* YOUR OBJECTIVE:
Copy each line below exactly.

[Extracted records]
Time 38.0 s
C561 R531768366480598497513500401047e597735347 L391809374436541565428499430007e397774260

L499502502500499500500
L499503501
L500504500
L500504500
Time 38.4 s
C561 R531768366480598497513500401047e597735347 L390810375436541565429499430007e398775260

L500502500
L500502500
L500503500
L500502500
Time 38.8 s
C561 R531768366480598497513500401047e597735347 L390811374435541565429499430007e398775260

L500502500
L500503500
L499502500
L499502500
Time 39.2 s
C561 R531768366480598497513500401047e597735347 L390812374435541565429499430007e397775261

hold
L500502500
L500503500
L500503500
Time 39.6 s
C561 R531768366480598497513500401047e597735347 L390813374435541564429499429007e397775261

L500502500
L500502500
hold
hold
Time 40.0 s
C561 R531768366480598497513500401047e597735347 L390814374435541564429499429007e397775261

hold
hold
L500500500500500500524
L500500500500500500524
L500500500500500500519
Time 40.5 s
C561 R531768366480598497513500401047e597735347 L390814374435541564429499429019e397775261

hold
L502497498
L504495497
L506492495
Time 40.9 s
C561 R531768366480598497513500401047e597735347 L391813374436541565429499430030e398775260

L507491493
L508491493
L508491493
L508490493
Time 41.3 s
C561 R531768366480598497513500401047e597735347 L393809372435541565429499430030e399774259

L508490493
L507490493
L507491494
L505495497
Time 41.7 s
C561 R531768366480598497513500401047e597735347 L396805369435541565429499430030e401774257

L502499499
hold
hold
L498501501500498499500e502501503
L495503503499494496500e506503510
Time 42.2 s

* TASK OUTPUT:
Time 38.0 s
C561 R531768366480598497513500401047e597735347 L391809374436541565428499430007e397774260

L499502502500499500500
L499503501
L500504500
L500504500
Time 38.4 s
C561 R531768366480598497513500401047e597735347 L390810375436541565429499430007e398775260

L500502500
L500502500
L500503500
L500502500
Time 38.8 s
C561 R531768366480598497513500401047e597735347 L390811374435541565429499430007e398775260

L500502500
L500503500
L499502500
L499502500
Time 39.2 s
C561 R531768366480598497513500401047e597735347 L390812374435541565429499430007e397775261

hold
L500502500
L500503500
L500503500
Time 39.6 s
C561 R531768366480598497513500401047e597735347 L390813374435541564429499429007e397775261

L500502500
L500502500
hold
hold
Time 40.0 s
C561 R531768366480598497513500401047e597735347 L390814374435541564429499429007e397775261

hold
hold
L500500500500500500524
L500500500500500500524
L500500500500500500519
Time 40.5 s
C561 R531768366480598497513500401047e597735347 L390814374435541564429499429019e397775261

hold
L502497498
L504495497
L506492495
Time 40.9 s
C561 R531768366480598497513500401047e597735347 L391813374436541565429499430030e398775260

L507491493
L508491493
L508491493
L508490493
Time 41.3 s
C561 R531768366480598497513500401047e597735347 L393809372435541565429499430030e399774259

L508490493
L507490493
L507491494
L505495497
Time 41.7 s
C561 R531768366480598497513500401047e597735347 L396805369435541565429499430030e401774257

L502499499
hold
hold
L498501501500498499500e502501503
L495503503499494496500e506503510
Time 42.2 s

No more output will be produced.